Çocuklar yetişkinlerle kıyaslandığında vücut kitle oranına göre daha büyük bir yüzey alanına sahip oldukları için buharlaşma ile daha çok su kaybederler. Terleme yetenekleri ve böbrek fonksiyonları daha az gelişmiştir. Sıcak ortamlardaki oyun ve egzersizler sırasında yetişkinlere göre sıcağı daha az tolere ederler, ağırlıklarına göre daha fazla metabolik ısı üretirler, susama duyarlılıkları daha düşüktür ve daha fazla suya ihtiyaçları olduklarını anlamayabilirler. Bu alanda yapılan çalışmalarda çocuklarda yetişkinlerle benzer bir hızda dehidrasyon geliştiği görülse de, çocukların vücut sıcaklıkları yetişkinlerden daha hızlı yükseldiği için, yeterli sıvıyı almamaları yetişkinlerden daha önemlidir.

Sıcak havada oynayan ve egzersiz yapan çocukların yalnızca su içmeye teşvik edilmesi yeterli değildir, izlenmeleri de gerekir.Genellikle hafif dehidrasyon sık susama ve sarı idrar gibi belirtilerle kendini gösterirken, daha ciddi dehidrasyon ciltte, ağız ve dilde kuruluk, gözlerde çöküklük, griye dönen deri rengi, deride kızarma, sıcaklık ve gevşeklik, gözyaşının olmaması, idrar çıkışında azalma gibi belirtilere neden olur.

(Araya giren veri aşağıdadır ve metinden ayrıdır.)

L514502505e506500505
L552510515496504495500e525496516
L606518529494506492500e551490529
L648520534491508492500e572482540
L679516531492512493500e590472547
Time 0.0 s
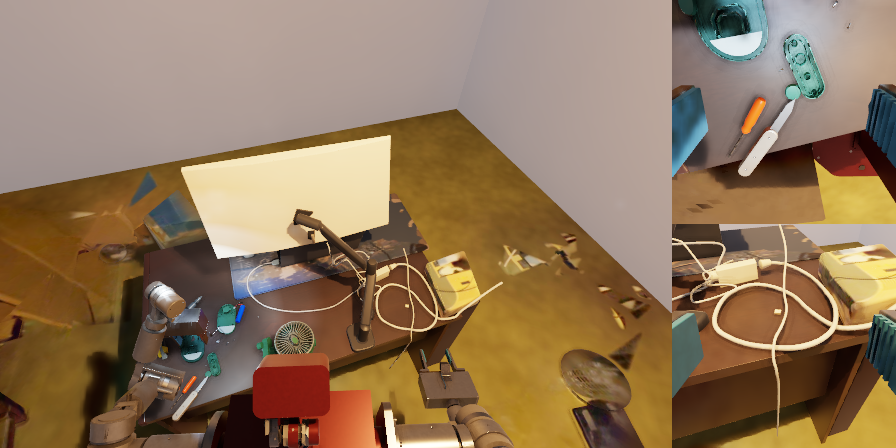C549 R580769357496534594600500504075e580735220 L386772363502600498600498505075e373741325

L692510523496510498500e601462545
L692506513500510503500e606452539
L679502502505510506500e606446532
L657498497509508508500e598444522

Hidrasyonun sağlanamaması çocuğun zihinsel performansını ve öğrenme yeteneğini olumsuz etkiler. Halsizlik , baş dönmesi , baş ağrısı ve yorgunluk oluşumunun yanı sıra dikkat ve konsantrasyon yeteneğinin azalmasına neden olur. Susuzluk hissedildiğinde hafıza, dikkat ve konsantrasyon gibi zihinsel performans faktörleri de %10 azalmıştır.

Çocukların sıvı gereksinimi yaşla birlikte değişir. Süt alımı azaldıkça içiceklerle alınan su giderek daha önemli hale gelir. 0-1 yaşta anne sütü en iyi sıvı kaynağıdır. 6.aydan itibaren su ve tamamlayıcı besinler (mama, sebze suyu) anne sütüne destek olarak sıvı kaynağını oluşturur. 1 yaş sonrası ise en iyi sıvı kaynağı sudur.

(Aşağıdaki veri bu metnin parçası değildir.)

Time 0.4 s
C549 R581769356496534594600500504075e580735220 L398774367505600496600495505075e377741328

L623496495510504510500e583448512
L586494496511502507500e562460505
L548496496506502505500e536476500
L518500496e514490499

Tatlarından dolayı popüler olan asitli içecekler çocuklar için daha çekici gibi görünse de hiçbir zaman suyun yerine geçemezler. Kafein içerikleri yüksek olan bu grup içecekler, yüksek asit içerikleri ile dişler için de zararlıdır ve yüksek kalorileri nedeniyle çocukluk çağı obezitesine zemin hazırlarlar.